Ik constateerde vorige week dat de hoofdstroom van het vakgebied ‘economie’ voldoet aan vijf van de zeven criteria van ‘protowetenschap’ die ik beschreef in de aflevering van 3 maart. Zojuist is gebleken dat ook aan een zesde criterium, het bezit van een scala aan impetuswoorden, ruimschoots wordt voldaan. Volgens de definitie is een vakgebied een protowetenschap als het 'alle of de meeste van de zeven kenmerken bezit'. Aangetoond is dus dat de economie, volgens de door mij gegeven definitie, een protowetenschap is. Dat neemt niet weg dat het belangrijk is om na te gaan hoe het gesteld is met het zevende en laatste kenmerk: geen of weinig voorspellende kracht of andere vorm van ‘succes’. Om dat te kunnen onderzoeken, moet eerst dat ‘succes’ nader worden gedefinieerd.

Zal de economie ooit een volwassen wetenschap worden? Nee, want dat kan niet. De reden daarvoor is dat het wereldwijde werkterrein van de economie niet een zelfstandig systeem is maar slechts een aspectsysteem, zoals ik je op 10 februari vertelde. Als men werkelijk vorderingen wil maken, moet het gehele systeem, inclusief politiek, milieu en natuur in zijn samenhang bekeken worden. De toekomst is dus niet aan een wetenschap genaamd economie maar een die omniconomie heet.

Tenslotte

Omdat we voorlopig nog lang niet zo ver zijn, moeten we vooreerst leven met de schadelijke gevolgen van de huidige economische protowetenschap.

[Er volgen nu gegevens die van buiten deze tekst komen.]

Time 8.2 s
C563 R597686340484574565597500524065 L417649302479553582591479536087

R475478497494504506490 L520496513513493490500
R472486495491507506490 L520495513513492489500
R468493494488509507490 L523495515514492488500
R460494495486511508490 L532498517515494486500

Daarmee is Hoofdstuk 2 voltooid – met excuus aan de Groningers. De economie is een protowetenschap, dat is nu volgens mij grondig bewezen. Desondanks is er nog één proto-kenmerk dat nader onderzocht dient te worden: het ‘succes’ en het falen van de economie. Mijn betoog zou incompleet zijn als ik dat niet onderzocht. Aan dat onderwerp wijd ik Hoofdstuk 3. Ik beschrijf achtereenvolgens de thema’s: Groei; Winst; Mensbeelden; en Instorting.

Dat wordt onprettig, maar hou alsjeblieft vol, want daarna wordt het positiever. Volgende week begin ik ermee. Tot dan!